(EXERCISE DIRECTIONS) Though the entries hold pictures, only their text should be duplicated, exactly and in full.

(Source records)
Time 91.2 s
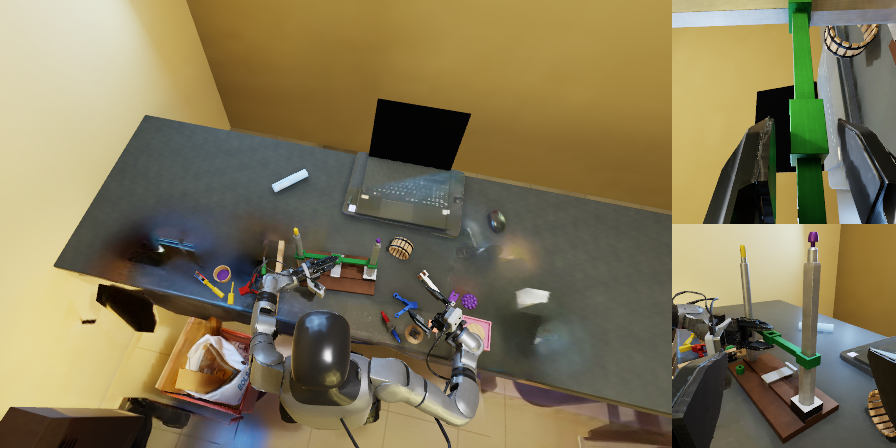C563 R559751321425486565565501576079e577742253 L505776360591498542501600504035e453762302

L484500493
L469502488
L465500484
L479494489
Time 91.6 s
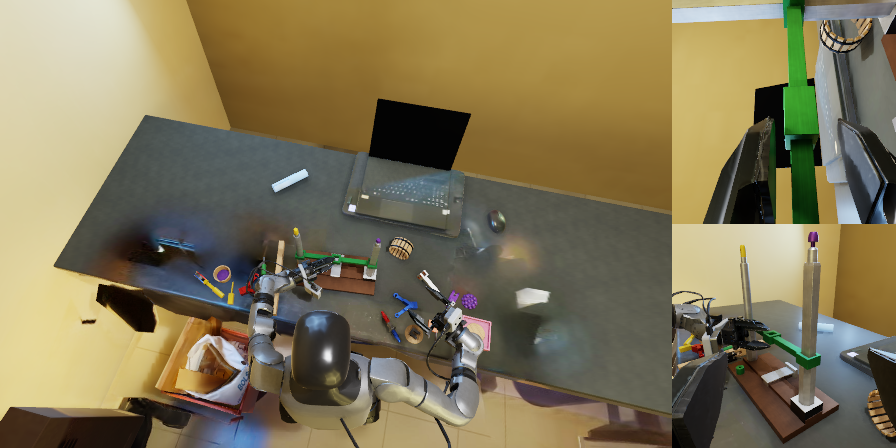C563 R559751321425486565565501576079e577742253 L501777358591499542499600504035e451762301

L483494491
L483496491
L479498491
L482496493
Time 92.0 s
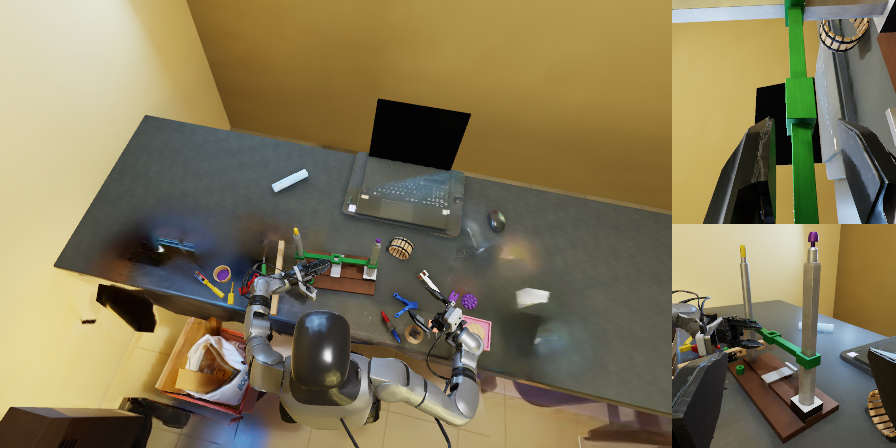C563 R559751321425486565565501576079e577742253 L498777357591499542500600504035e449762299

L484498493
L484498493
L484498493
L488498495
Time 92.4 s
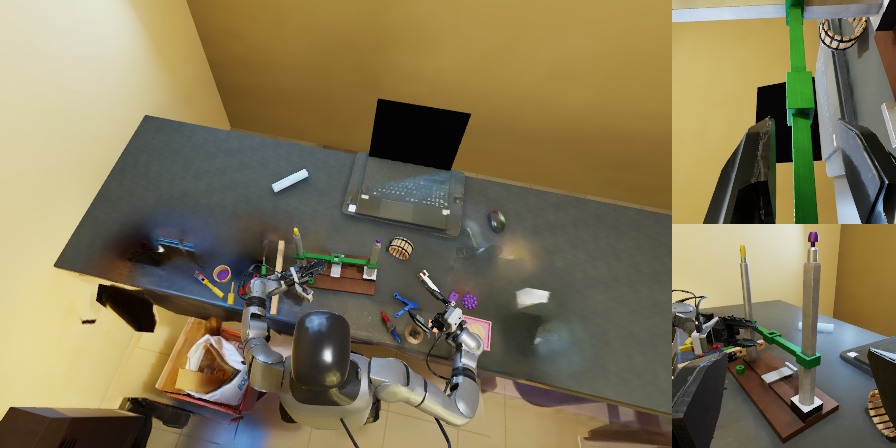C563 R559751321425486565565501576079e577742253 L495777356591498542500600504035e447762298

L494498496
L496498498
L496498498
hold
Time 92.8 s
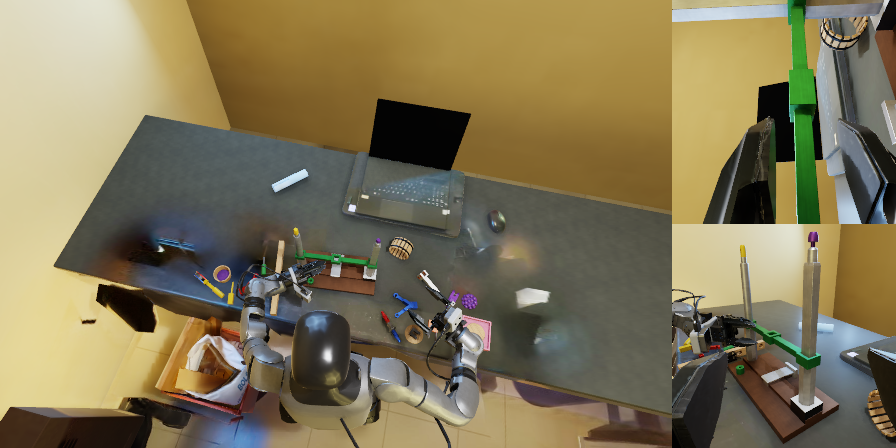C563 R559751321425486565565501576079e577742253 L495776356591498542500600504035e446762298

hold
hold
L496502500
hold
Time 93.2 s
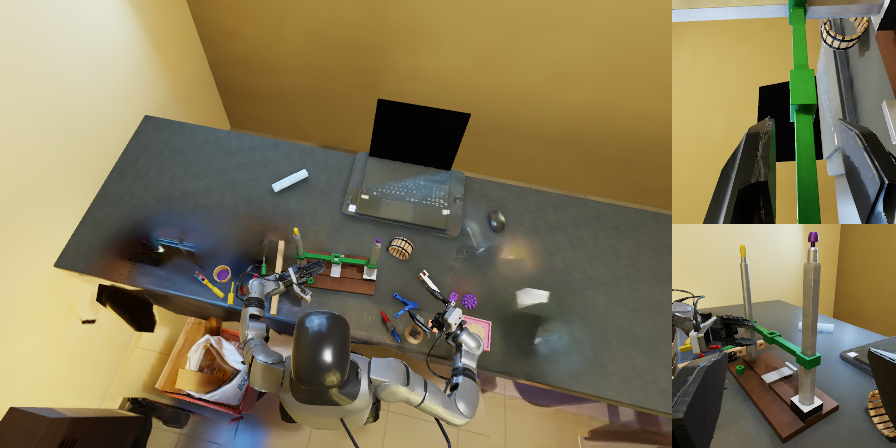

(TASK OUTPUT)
Time 91.2 s
C563 R559751321425486565565501576079e577742253 L505776360591498542501600504035e453762302

L484500493
L469502488
L465500484
L479494489
Time 91.6 s
C563 R559751321425486565565501576079e577742253 L501777358591499542499600504035e451762301

L483494491
L483496491
L479498491
L482496493
Time 92.0 s
C563 R559751321425486565565501576079e577742253 L498777357591499542500600504035e449762299

L484498493
L484498493
L484498493
L488498495
Time 92.4 s
C563 R559751321425486565565501576079e577742253 L495777356591498542500600504035e447762298

L494498496
L496498498
L496498498
hold
Time 92.8 s
C563 R559751321425486565565501576079e577742253 L495776356591498542500600504035e446762298

hold
hold
L496502500
hold
Time 93.2 s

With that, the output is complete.